Он уже наполнял восьмой стакан, когда открылась дверь. Хаммерсмит поднял взгляд и узнал в госте этого выскочку Кэллоуэя. Пришел злорадствовать, не иначе, подумал Хаммерсмит, пришел рассказать, как я ошибался.
– Чего надо?
Мерзавец не ответил. Уголком глаза Хаммерсмит заметил на лице Кэллоуэя широкую и яркую улыбку. Самодовольный недоумок, явился, когда человек в трауре.
– Полагаю, вы слышали?
Гость хмыкнул.
– Она умерла, – сказал Хаммерсмит и расплакался. – Она умерла несколько часов назад, не приходя в сознание. Я не говорил актерам. К чему?
Кэллоуэй не отреагировал на эту новость. Неужели ублюдку все равно? Неужели он не видит, что это конец света? Та женщина умерла. Умерла в кишках «Элизиума». Будут официальные расспросы, начнут проверять страховку, проведут вскрытие, дознание; раскроется слишком многое.
Он сделал большой глоток, даже не думая смотреть на Кэллоуэя.
– От этого твоя карьера не оправится, сынок. Под ударом не только я, о нет, не дождешься.
Но Кэллоуэй по-прежнему хранил молчание.
– Тебе все равно? – потребовал ответа Хаммерсмит.
Секунда молчания, потом Кэллоуэй ответил:
– Мне насрать.
– Вчерашний помреж, вот ты кто. И все вы, режиссеры, такие! Одна хорошая рецензия – и вы уже божий дар человечеству. Ну, дай-ка я тебе кое-что проясню…
Он посмотрел на Кэллоуэя – Хаммерсмиту было трудно сфокусироваться из-за алкоголя. Но он все же смог.
Кэллоуэй, грязный извращенец, пришел голый ниже пояса. В носках и туфлях, но без штанов и трусов. Его нагота казалась бы комичным, если бы не выражение его лица. Он сошел с ума: неуправляемо вращал глазами, изо рта и носа у него текли сопли и слюни, язык свесился, как у пыхтящей собаки.
Хаммерсмит поставил стакан на промокашку и увидел самое худшее. На рубашке Кэллоуэя была кровь, следы которой уходили выше шеи, к левому уху, откуда торчала пилка для ногтей Дианы Дюваль. Ее всадили глубоко в мозг Кэллоуэя.

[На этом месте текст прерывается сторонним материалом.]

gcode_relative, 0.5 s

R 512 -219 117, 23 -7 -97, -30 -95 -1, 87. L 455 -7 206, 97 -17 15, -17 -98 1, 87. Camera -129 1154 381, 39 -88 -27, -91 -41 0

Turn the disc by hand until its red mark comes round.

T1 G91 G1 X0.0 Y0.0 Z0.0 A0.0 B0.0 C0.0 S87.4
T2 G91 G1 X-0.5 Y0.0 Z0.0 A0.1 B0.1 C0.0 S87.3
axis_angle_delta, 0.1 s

Он явно был мертв.
И все-таки стоял, говорил, ходил.
В театре раздалась новая волна аплодисментов, приглушенных расстоянием. Почему-то это было сложно назвать настоящим звуком, он доносился из другого мира – края, где правили эмоции. Мира, из которого Хаммерсмит чувствовал себя исключенным. Актер из него всегда был так себе – видит бог, он пробовал, – а две его пьесы, он понимал и сам, никуда не годятся. Его сильной стороной была бухгалтерия, и он уже привык держаться как можно ближе к сцене и при этом ненавидел нехватку искусства в себе в той же мере, в какой завидовал талантам других.

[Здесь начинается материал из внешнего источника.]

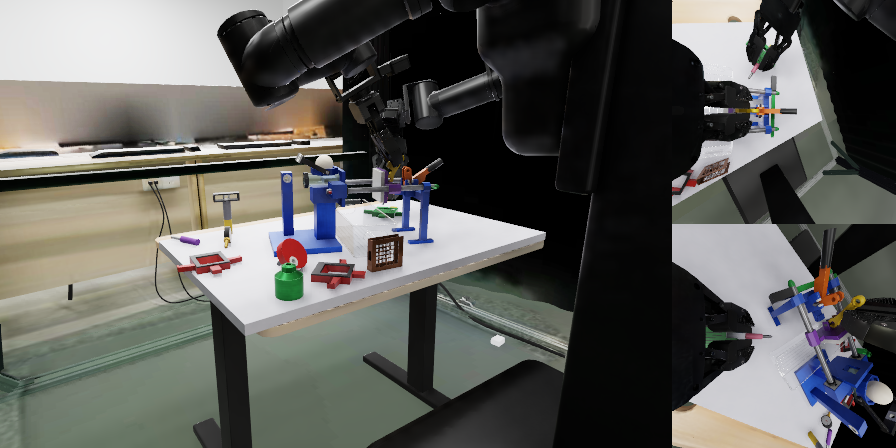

Овации угасли, и, словно по слову невидимого суфлера, Кэллоуэй бросился на Хаммерсмита. Его лицо казалось маской, но не трагической или комической, в ней слились и кровь, и смех. Загнанного Хаммерсмита приперли к стенке. Кэллоуэй заскочил на стол (как нелепо он выглядел – с развевающимся подолом рубашки и подпрыгивающими яйцами) – и схватил бухгалтера за галстук.
– Филистер, – сказал Кэллоуэй, которому уже было не познать душу Хаммерсмита, и – хрусть! – сломал ему шею под снова разразившиеся аплодисменты.
– Не обнимай меня, не убедясь
Сличеньем обстоятельств, мест и сроков,
Что я Виола.
Из уст Констанции слова звучали откровением. Как будто «Двенадцатая ночь» – новая пьеса, а роль Виолы написана для Констанции Личфилд и только для нее одной. Актеры, делившие с ней сцену, чувствовали, как пред лицом такого дарования съеживается их эго.
Последний акт продолжался до самого момента светлой печали в финале, и публика сидела завороженная, как и прежде, если судить по их неослабевающему вниманию.
Заговорил Герцог:
– Дай мне руку;
И покажись в своем девичьем платье.
На репетиции это приглашение игнорировалось: никому нельзя было касаться Виолы, не говоря уже о том, чтобы взять за руку. Но в разгар выступления обо всех табу забыли. Одержимый страстью, актер потянулся к Констанции. Она же, в свою очередь, забыв о запретах, ответила на его касание.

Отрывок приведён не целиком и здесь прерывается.